Fig. 1: Reflectance-contrast and TRFE experiments, intralayer transitions, and pseudospin-layer locking.

a White-light reflectance-contrast experiments of the investigated samples: MoSe₂ and WSe₂ monolayers, encapsulated in hBN, and multilayer samples of both materials. The corresponding zero lines are given as dashed lines of the same color. All samples are prepared on transparent sapphire substrates. The substrate temperature in all RC measurements was T ~ 20 K, except for the MoSe₂ multilayer, where it was < 10 K, as derived from the intensity ratio of ruby lines from the substrate (see methods section). Excitonic transitions, as derived from a transfer-matrix-model fit, are indicated by small vertical arrows. We note that the TRFE experiments are all performed at T ~ 5 K. b Schematic picture of momentum- and spin-allowed transitions in an H-type WSe₂ bilayer. c Same as b but for an MoSe₂ bilayer. d Schematic picture of the layer Brillouin zones in a four-layer structure. Due to the 180^∘ rotation between neighboring layers in an H-type structure, K⁺ and K⁻ valleys are alternating. An interlayer pseudospin τ = +1 is connected to the K⁺ valleys of the individual layers (marked by black circles), while τ = −1 corresponds to the K⁻ valleys (indicated by red circles). e Sketch of intralayer excitons A_1s and A_2s. f TRFE traces of the encapsulated WSe₂ monolayer for σ⁺ (green solid line) and σ⁻ (orange solid line) pump helicities, measured in resonance with the A_1s exciton. The dashed lines are biexponential fits to the data.

Figure 1 d is a sketch of the individual first Brillouin zones of an H-type four-layer structure. In H-type structure, subsequent layers are rotated by 180^∘. Therefore, in momentum space, K⁺ and K⁻ valleys of the individual layers are alternating, which is called spin-layer locking^9,10. A pseudospin quantum number τ = +1( − 1) can be attributed to the K⁺ (K⁻) valley, leading to a pseudospin-layer locking.

Figure 1 f shows typical TRFE time traces, recorded on the WSe₂ monolayer at zero magnetic field under resonant excitation of the A_1s exciton. All experiments presented in this manuscript are in the excitonic regime, i.e., the exciton densities are below the Mott density (see methods section). The light green line shows a trace with σ⁺-polarized pump pulses, which create a K⁺ valley polarization at time Δt = 0. The orange line is an analogous measurement but with σ⁻ pump pulses, i.e., a K⁻ valley polarization is initialized. The dashed lines represent biexponential fits to the data. Both measurement curves can be nicely fitted by a biexponential decay with a short time constant of τ_r ~ 0.15 ps and a longer decay time of τ_v ~ 7.0 ps.
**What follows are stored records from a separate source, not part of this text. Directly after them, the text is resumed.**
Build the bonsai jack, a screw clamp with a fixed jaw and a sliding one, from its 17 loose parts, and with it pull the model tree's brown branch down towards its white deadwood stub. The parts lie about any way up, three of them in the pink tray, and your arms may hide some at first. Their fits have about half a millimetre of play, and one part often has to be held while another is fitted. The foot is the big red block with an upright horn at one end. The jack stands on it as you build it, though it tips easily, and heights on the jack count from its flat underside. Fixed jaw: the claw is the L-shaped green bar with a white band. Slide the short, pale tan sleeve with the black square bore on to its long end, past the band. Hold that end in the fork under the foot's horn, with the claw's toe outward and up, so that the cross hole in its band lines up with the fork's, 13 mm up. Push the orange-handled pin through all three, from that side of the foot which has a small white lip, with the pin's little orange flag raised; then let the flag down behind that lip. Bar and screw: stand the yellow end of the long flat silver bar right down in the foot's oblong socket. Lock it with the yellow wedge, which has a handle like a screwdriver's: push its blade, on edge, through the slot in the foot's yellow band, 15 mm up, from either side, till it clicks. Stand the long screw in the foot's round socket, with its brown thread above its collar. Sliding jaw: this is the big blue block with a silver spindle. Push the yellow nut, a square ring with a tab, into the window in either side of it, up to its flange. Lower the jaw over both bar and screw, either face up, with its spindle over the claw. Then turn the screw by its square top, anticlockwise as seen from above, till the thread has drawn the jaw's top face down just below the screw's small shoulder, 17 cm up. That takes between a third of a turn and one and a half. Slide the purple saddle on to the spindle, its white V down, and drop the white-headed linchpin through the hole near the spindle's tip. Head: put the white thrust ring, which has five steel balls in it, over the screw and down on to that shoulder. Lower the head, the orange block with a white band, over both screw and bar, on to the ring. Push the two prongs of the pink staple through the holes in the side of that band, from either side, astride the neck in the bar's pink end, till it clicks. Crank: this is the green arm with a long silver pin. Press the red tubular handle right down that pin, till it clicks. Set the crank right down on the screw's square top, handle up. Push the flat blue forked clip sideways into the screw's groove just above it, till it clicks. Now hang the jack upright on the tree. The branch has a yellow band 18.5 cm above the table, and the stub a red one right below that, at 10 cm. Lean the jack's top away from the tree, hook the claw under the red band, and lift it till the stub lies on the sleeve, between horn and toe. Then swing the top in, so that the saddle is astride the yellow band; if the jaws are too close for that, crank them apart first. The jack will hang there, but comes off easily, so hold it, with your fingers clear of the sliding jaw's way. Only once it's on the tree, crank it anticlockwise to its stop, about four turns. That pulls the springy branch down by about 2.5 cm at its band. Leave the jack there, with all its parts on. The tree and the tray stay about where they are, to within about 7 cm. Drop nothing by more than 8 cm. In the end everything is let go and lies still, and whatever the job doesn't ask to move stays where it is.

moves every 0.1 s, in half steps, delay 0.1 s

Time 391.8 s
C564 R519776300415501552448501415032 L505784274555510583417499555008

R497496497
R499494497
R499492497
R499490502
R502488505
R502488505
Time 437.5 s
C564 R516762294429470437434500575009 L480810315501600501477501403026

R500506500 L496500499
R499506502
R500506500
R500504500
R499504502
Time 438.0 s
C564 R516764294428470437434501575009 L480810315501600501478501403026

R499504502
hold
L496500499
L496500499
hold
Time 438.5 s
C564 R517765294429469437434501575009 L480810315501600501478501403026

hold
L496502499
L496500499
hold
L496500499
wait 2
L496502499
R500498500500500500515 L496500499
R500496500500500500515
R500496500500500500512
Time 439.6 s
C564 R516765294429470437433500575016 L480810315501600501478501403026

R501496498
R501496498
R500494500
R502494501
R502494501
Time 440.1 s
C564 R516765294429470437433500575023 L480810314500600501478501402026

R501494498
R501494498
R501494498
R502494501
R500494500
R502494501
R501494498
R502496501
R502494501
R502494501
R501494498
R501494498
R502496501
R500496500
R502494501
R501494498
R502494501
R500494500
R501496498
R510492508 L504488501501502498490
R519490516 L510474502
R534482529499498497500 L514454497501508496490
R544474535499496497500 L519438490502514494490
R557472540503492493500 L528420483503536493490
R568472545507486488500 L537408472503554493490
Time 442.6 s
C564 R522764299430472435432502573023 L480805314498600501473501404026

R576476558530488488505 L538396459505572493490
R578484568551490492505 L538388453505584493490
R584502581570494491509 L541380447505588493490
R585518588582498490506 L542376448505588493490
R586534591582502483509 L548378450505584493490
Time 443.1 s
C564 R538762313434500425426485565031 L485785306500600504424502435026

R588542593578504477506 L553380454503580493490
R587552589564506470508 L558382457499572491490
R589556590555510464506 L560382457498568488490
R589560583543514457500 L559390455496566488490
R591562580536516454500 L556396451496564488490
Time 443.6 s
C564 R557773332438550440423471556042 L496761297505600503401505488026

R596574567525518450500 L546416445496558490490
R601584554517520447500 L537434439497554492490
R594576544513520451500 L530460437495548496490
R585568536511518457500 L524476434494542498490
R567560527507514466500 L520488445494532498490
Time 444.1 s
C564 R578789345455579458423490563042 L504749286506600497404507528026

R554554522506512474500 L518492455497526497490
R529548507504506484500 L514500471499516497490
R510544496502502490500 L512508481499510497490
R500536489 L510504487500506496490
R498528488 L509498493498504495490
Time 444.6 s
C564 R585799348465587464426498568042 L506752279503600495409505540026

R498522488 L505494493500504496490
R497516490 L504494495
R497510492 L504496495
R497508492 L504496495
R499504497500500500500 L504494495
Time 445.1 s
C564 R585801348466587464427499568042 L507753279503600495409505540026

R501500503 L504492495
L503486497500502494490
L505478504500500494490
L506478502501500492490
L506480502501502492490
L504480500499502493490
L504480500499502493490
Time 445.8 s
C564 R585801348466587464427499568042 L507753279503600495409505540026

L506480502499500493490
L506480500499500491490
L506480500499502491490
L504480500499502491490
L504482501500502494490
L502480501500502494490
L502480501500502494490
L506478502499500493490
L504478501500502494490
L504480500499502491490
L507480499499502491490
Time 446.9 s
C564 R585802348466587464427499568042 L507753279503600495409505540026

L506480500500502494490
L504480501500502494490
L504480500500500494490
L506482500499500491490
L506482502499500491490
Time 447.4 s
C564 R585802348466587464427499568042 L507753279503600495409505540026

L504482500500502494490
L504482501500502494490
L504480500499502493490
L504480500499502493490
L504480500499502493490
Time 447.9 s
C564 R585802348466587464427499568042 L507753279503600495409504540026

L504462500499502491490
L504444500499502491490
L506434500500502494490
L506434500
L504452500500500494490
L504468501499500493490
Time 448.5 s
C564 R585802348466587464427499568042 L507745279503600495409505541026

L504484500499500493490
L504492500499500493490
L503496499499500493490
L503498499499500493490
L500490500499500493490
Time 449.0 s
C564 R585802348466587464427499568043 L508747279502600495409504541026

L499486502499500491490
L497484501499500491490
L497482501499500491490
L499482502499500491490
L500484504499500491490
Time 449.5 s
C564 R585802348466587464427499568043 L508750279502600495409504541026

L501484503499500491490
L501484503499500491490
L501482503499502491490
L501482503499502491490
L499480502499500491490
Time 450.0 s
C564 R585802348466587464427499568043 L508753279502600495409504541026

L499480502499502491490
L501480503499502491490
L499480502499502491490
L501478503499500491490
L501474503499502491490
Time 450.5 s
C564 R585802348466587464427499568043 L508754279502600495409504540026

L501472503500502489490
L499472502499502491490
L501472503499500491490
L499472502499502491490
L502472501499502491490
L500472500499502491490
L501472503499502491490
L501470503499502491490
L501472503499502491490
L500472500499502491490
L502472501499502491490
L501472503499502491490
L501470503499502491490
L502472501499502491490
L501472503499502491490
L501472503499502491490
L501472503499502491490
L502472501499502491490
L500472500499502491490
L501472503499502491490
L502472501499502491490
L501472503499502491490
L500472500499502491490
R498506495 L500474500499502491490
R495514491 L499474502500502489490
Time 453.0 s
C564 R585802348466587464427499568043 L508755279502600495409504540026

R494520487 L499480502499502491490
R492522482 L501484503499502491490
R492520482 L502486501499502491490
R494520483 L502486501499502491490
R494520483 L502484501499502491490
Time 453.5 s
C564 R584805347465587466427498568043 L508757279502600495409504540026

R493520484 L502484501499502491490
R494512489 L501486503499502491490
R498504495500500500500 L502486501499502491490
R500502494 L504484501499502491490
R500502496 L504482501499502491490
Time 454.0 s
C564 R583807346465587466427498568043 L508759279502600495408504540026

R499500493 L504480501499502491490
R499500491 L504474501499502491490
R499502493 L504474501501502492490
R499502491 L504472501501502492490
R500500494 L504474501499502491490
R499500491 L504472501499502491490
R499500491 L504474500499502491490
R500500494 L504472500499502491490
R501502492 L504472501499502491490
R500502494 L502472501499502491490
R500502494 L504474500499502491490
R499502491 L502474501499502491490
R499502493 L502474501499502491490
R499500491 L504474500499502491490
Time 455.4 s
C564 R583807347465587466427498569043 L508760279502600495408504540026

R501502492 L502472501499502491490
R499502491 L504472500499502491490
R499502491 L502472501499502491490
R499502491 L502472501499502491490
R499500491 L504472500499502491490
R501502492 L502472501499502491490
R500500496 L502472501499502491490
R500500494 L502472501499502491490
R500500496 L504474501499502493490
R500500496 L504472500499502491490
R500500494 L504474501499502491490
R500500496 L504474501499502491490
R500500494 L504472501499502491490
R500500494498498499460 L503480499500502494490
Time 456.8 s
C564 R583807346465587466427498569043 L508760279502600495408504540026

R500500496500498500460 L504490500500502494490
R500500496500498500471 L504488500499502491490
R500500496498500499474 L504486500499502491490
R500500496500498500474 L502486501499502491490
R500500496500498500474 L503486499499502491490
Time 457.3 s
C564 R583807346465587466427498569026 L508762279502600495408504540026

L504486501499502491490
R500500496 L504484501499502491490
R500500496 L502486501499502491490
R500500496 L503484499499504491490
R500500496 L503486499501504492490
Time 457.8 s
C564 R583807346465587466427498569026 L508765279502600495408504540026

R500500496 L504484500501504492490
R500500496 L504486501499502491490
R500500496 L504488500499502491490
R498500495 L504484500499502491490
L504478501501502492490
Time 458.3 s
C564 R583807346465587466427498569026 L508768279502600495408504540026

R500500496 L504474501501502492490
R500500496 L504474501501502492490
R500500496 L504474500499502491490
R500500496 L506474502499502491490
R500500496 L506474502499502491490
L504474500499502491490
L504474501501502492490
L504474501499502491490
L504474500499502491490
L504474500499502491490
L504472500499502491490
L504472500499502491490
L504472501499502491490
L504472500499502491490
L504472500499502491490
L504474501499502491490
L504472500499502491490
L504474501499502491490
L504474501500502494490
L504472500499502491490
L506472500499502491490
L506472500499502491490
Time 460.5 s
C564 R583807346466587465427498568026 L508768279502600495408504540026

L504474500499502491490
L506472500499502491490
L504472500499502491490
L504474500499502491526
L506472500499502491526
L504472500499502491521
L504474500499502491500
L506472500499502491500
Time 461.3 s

There are a couple of different processes, which can contribute to the fast decay at short times. Among them is the direct radiative decay of excitons, which are created inside the light cone, and which directly decay radiatively before any scattering event can take place. Our measured τ_r of ~0.15 ps is in very good agreement with previous measurements of the radiative lifetime of excitons in WSe₂ monolayers³⁴. Therefore, it is likely that the fast initial decay of the TRFE signal is influenced by direct radiative recombination of part of the exciton population, created inside the light cone. A significant part of the excitonic population is, however, scattered out of the light cone, e.g., by phonons, and contributes to the valley polarization over a longer time period. We note that also exciton localization in traps and diffusion, as, e.g., observed for semiconductor nanoplatelets³⁵, may contribute to a prolonged exciton lifetime. The main mechanism leading to valley relaxation in WSe₂ monolayers, is the long-range exchange mechanism between electron and hole, which is proportional to the center-of-mass momentum of the exciton^36,37,38. The valley-polarization decay time of τ_v ~ 7.0 ps, extracted from the TRFE traces of the hBN encapsulated WSe₂ monolayer in Fig. 1f, is in very good agreement with the reported decay time of 6.0 ps, measured on a bare WSe₂ monolayer on a SiO₂ substrate in ref. 36, and with calculations, based on the long-range exchange mechanism³⁷.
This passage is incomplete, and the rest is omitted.